Dwayne Johnson walked onto the stage at Netflix’s “The Roast of Kevin Hart” on Sunday night with the kind of entrance that made the room look up before he said a word. Then he took aim at Draymond Green, turning the Golden State veteran into one of the night’s biggest targets.
Johnson joked that Green’s name was the laziest Black name he had ever heard because, as he put it, someone had just put a D in front of Raymond. He then said Green’s team had been bounced from the playoffs and told him, with a grin and a punchline, that maybe it was time to retire. Green was on stage with Pete Davidson, Jeff Ross and others during the roast.
The ribbing landed in front of an audience that already knows Green as one of the league’s most polarizing stars. It also came at a moment when the question hanging over him has less to do with one bad joke than with how much longer he will keep playing. Last month, Green said he hoped he had done enough to still be with the Warriors, and he made clear he did not want the team to keep him around only because of what he had done before.
Green said then that leadership and helping bring young players along were part of what he thought he had done for the organization. Golden State selected him in the second round of the 2012 NBA Draft out of Michigan State, and he has spent the years since building a résumé that includes four NBA titles and four All-Star selections. In the 2025-26 season, he averaged 8.4 points, 5.5 rebounds and 5.5 assists in 68 games.
That backdrop made Johnson’s roast sting a little differently. Green was not fazed by the boos that came his way at the Kevin Hart event, but the timing gave the joke its edge: the Warriors were already eliminated from the playoffs, and the conversation around Green had shifted from celebration to survival. Johnson turned that uncertainty into a punch line by telling him, in effect, that if the run was over, he should leave on his own terms.

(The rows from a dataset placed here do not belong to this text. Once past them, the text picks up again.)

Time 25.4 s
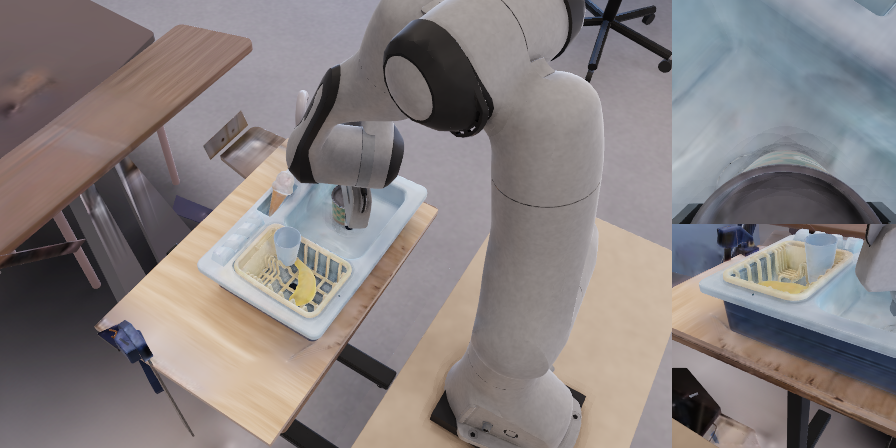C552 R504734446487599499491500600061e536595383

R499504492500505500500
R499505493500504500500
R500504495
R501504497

For Green, the public roasting only sharpened a question he has already put on the table himself. He wants another chapter in Golden State, but he has also said he does not want sentiment to be the reason it happens. That leaves the Warriors with a decision that is bigger than one roast, and it may determine whether one of the franchise’s most decorated players keeps writing the final pages of his career in the same uniform.